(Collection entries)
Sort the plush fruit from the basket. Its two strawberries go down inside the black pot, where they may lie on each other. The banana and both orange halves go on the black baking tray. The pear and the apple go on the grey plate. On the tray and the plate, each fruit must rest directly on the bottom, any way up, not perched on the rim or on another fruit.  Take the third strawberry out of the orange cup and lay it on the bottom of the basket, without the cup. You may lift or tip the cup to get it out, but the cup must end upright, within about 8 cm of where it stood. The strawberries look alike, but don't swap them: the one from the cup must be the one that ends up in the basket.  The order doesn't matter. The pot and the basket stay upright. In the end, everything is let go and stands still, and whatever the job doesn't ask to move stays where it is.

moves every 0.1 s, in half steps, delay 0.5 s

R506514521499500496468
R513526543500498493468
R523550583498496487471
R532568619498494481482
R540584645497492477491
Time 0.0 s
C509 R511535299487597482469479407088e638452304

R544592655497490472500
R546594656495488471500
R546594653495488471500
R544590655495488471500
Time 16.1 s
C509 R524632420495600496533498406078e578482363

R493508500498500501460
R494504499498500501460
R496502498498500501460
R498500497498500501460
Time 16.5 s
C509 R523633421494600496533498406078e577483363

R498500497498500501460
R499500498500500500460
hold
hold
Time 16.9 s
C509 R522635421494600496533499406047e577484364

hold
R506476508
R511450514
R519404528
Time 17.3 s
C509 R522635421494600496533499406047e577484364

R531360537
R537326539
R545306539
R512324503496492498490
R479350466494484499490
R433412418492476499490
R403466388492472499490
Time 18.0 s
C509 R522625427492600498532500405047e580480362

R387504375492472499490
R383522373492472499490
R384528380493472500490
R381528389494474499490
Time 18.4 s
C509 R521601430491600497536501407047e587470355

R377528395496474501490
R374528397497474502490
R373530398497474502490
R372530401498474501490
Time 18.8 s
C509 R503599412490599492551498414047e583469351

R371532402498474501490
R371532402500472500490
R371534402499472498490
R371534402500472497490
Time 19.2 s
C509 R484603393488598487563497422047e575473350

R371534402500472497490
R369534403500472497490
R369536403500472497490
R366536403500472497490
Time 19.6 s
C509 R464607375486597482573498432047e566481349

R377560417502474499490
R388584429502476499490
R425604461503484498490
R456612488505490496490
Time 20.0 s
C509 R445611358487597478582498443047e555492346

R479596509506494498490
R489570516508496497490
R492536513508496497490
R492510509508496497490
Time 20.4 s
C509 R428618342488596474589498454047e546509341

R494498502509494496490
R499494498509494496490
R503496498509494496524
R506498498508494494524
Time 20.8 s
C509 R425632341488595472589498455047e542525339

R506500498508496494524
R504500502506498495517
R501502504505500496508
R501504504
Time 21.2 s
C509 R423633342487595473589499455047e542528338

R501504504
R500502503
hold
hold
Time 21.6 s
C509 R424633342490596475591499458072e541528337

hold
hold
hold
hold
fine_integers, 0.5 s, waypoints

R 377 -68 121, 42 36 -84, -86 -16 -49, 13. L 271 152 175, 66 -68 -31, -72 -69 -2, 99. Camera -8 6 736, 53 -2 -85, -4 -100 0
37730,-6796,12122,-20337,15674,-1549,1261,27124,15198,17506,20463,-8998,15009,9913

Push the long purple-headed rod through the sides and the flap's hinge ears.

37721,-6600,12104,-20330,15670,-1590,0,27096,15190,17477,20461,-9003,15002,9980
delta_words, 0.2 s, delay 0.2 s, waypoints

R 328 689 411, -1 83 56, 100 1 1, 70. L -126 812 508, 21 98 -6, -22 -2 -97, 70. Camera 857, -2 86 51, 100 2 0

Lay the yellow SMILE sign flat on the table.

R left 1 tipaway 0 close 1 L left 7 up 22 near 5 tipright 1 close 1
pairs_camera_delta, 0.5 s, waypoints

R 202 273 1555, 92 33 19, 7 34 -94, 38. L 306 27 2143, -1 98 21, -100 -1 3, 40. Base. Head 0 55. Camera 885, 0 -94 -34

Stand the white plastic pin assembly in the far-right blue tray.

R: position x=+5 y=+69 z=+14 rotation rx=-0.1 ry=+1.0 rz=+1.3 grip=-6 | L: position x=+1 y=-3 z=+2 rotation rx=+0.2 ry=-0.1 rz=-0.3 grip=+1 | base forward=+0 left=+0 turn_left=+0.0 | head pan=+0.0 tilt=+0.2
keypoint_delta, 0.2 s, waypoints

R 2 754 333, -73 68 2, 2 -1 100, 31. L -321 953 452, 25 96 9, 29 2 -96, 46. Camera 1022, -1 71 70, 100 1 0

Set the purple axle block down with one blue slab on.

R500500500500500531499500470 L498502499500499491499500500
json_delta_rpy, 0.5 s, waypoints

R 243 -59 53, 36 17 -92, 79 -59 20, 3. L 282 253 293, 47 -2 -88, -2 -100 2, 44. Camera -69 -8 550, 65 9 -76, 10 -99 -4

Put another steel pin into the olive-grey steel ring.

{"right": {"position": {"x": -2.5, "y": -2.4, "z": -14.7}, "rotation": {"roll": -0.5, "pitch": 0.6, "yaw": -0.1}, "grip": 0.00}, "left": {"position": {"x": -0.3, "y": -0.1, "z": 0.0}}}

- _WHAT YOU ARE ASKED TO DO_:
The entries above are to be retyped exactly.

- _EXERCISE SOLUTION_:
Sort the plush fruit from the basket. Its two strawberries go down inside the black pot, where they may lie on each other. The banana and both orange halves go on the black baking tray. The pear and the apple go on the grey plate. On the tray and the plate, each fruit must rest directly on the bottom, any way up, not perched on the rim or on another fruit.  Take the third strawberry out of the orange cup and lay it on the bottom of the basket, without the cup. You may lift or tip the cup to get it out, but the cup must end upright, within about 8 cm of where it stood. The strawberries look alike, but don't swap them: the one from the cup must be the one that ends up in the basket.  The order doesn't matter. The pot and the basket stay upright. In the end, everything is let go and stands still, and whatever the job doesn't ask to move stays where it is.

moves every 0.1 s, in half steps, delay 0.5 s

R506514521499500496468
R513526543500498493468
R523550583498496487471
R532568619498494481482
R540584645497492477491
Time 0.0 s
C509 R511535299487597482469479407088e638452304

R544592655497490472500
R546594656495488471500
R546594653495488471500
R544590655495488471500
Time 16.1 s
C509 R524632420495600496533498406078e578482363

R493508500498500501460
R494504499498500501460
R496502498498500501460
R498500497498500501460
Time 16.5 s
C509 R523633421494600496533498406078e577483363

R498500497498500501460
R499500498500500500460
hold
hold
Time 16.9 s
C509 R522635421494600496533499406047e577484364

hold
R506476508
R511450514
R519404528
Time 17.3 s
C509 R522635421494600496533499406047e577484364

R531360537
R537326539
R545306539
R512324503496492498490
R479350466494484499490
R433412418492476499490
R403466388492472499490
Time 18.0 s
C509 R522625427492600498532500405047e580480362

R387504375492472499490
R383522373492472499490
R384528380493472500490
R381528389494474499490
Time 18.4 s
C509 R521601430491600497536501407047e587470355

R377528395496474501490
R374528397497474502490
R373530398497474502490
R372530401498474501490
Time 18.8 s
C509 R503599412490599492551498414047e583469351

R371532402498474501490
R371532402500472500490
R371534402499472498490
R371534402500472497490
Time 19.2 s
C509 R484603393488598487563497422047e575473350

R371534402500472497490
R369534403500472497490
R369536403500472497490
R366536403500472497490
Time 19.6 s
C509 R464607375486597482573498432047e566481349

R377560417502474499490
R388584429502476499490
R425604461503484498490
R456612488505490496490
Time 20.0 s
C509 R445611358487597478582498443047e555492346

R479596509506494498490
R489570516508496497490
R492536513508496497490
R492510509508496497490
Time 20.4 s
C509 R428618342488596474589498454047e546509341

R494498502509494496490
R499494498509494496490
R503496498509494496524
R506498498508494494524
Time 20.8 s
C509 R425632341488595472589498455047e542525339

R506500498508496494524
R504500502506498495517
R501502504505500496508
R501504504
Time 21.2 s
C509 R423633342487595473589499455047e542528338

R501504504
R500502503
hold
hold
Time 21.6 s
C509 R424633342490596475591499458072e541528337

hold
hold
hold
hold
fine_integers, 0.5 s, waypoints

R 377 -68 121, 42 36 -84, -86 -16 -49, 13. L 271 152 175, 66 -68 -31, -72 -69 -2, 99. Camera -8 6 736, 53 -2 -85, -4 -100 0
37730,-6796,12122,-20337,15674,-1549,1261,27124,15198,17506,20463,-8998,15009,9913

Push the long purple-headed rod through the sides and the flap's hinge ears.

37721,-6600,12104,-20330,15670,-1590,0,27096,15190,17477,20461,-9003,15002,9980
delta_words, 0.2 s, delay 0.2 s, waypoints

R 328 689 411, -1 83 56, 100 1 1, 70. L -126 812 508, 21 98 -6, -22 -2 -97, 70. Camera 857, -2 86 51, 100 2 0

Lay the yellow SMILE sign flat on the table.

R left 1 tipaway 0 close 1 L left 7 up 22 near 5 tipright 1 close 1
pairs_camera_delta, 0.5 s, waypoints

R 202 273 1555, 92 33 19, 7 34 -94, 38. L 306 27 2143, -1 98 21, -100 -1 3, 40. Base. Head 0 55. Camera 885, 0 -94 -34

Stand the white plastic pin assembly in the far-right blue tray.

R: position x=+5 y=+69 z=+14 rotation rx=-0.1 ry=+1.0 rz=+1.3 grip=-6 | L: position x=+1 y=-3 z=+2 rotation rx=+0.2 ry=-0.1 rz=-0.3 grip=+1 | base forward=+0 left=+0 turn_left=+0.0 | head pan=+0.0 tilt=+0.2
keypoint_delta, 0.2 s, waypoints

R 2 754 333, -73 68 2, 2 -1 100, 31. L -321 953 452, 25 96 9, 29 2 -96, 46. Camera 1022, -1 71 70, 100 1 0

Set the purple axle block down with one blue slab on.

R500500500500500531499500470 L498502499500499491499500500
json_delta_rpy, 0.5 s, waypoints

R 243 -59 53, 36 17 -92, 79 -59 20, 3. L 282 253 293, 47 -2 -88, -2 -100 2, 44. Camera -69 -8 550, 65 9 -76, 10 -99 -4

Put another steel pin into the olive-grey steel ring.

{"right": {"position": {"x": -2.5, "y": -2.4, "z": -14.7}, "rotation": {"roll": -0.5, "pitch": 0.6, "yaw": -0.1}, "grip": 0.00}, "left": {"position": {"x": -0.3, "y": -0.1, "z": 0.0}}}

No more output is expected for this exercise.